Estados Unidos, 1998


Dirigida por Darren Aronofsky, con Sean Gullette, Mark Margolis, Ben Shenkman, Pamela Hart, Stephen Pearlman, Samia Shoaib.



Max Cohen es un tipo introvertido, huraño. Genio de las matemáticas, publicó artículos a los 16 años, se doctoró a los 20 y ahora, que orilla los 30, busca en los números la clave del Universo. Max es un tipo atormentado. No disfruta de su talento, lo sufre. Pasa sus horas en un cuartito minúsculo, compulsivamente aferrado al teclado de Euclid, nombre con el que bautizó a la poderosa combinación de hardware y software con la que potencia su asombrosa capacidad mental. Su voz en off, serena y apagada, puntúa muchos tramos del relato citando a Pitágoras, a Da Vinci y a otros que pensaron que cada fenómeno natural puede resumirse en una expresión numérica. Pero Max va más allá. Tardará poco en convencerse de que un patrón de 216 dígitos explica, predice, y hasta gobierna, cada uno de los eventos terrestres. Y se empeñará en encontrarlo. Una corporación financiera desesperada por incrementar sus beneficios y una secta judía –no me pregunten por qué– persiguen el mismo dato. Y por lo tanto, a Max.

La película de Darren Aronofsky no será tan rara como su protagonista, pero resulta tanto o más atormentada. E inquietante. Está filmada en contrastadísimo blanco y negro y con muy poco dinero: dicen que costó 60 mil dólares. Vuelve una y otra vez sobre los pequeños espacios que conforman el revés de las obsesiones de Max: los siete cerrojos paranoicamente instalados sobre la puerta de entrada a su departamentito, las píldoras e inyecciones que, en escalofriantes dosis, se autoprescribe y aplica para conjurar un extraño mal, signado por dolores punzantes y temblores ingobernables. Max está loco, o parece loco, y al mismo tiempo sigue siendo un seductor: más o menos descabelladas, sus teorías nunca abandonan del todo ciertos rigores de la ciencia, ciertas bellezas de la poesía y el coraje de una filosofía que pretende abarcarlo todo.
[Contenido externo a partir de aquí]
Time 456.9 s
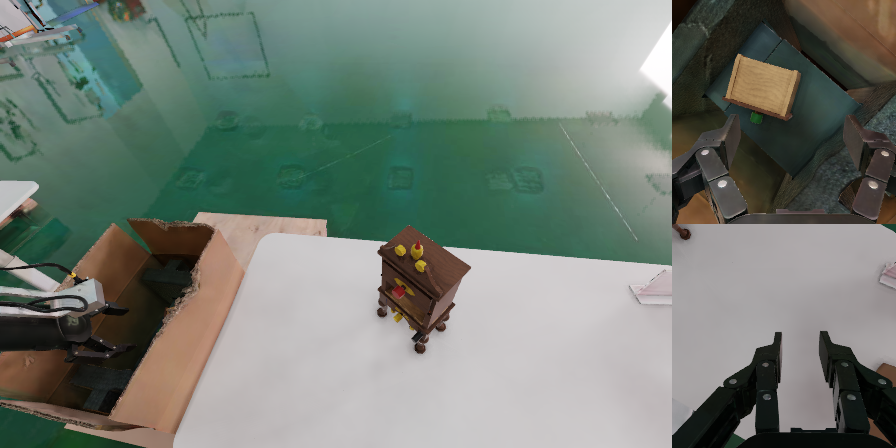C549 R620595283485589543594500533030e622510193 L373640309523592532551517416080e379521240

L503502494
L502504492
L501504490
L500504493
Pi recorre buena parte de su camino a caballo de esa ambigüedad. Es, por un lado, la historia de la locura de Max. Pero también es esa misma locura. Es decir: la puesta en escena y la defensa de sus hipótesis desaforadas, a cuyo servicio pone una formidable –dark-matemática– música incidental y un auténtico ejército de especulaciones filosóficas. Muchas de las cuales, alguna vez, a todos se nos cruzaron por la cabeza. No todo el tiempo las sostiene. Hay momentos en los cuales el aspecto visual le saca varios cuerpos de ventaja a los conceptos, y otros en los que tales o cuales personajes (los religiosos de marras; otro matemático, llamativamente enfático y sentencioso) aflojan las tensiones y desvían la mirada. Pero Pi es una obra potente. Hay que prestar atención al futuro de Aronofsky.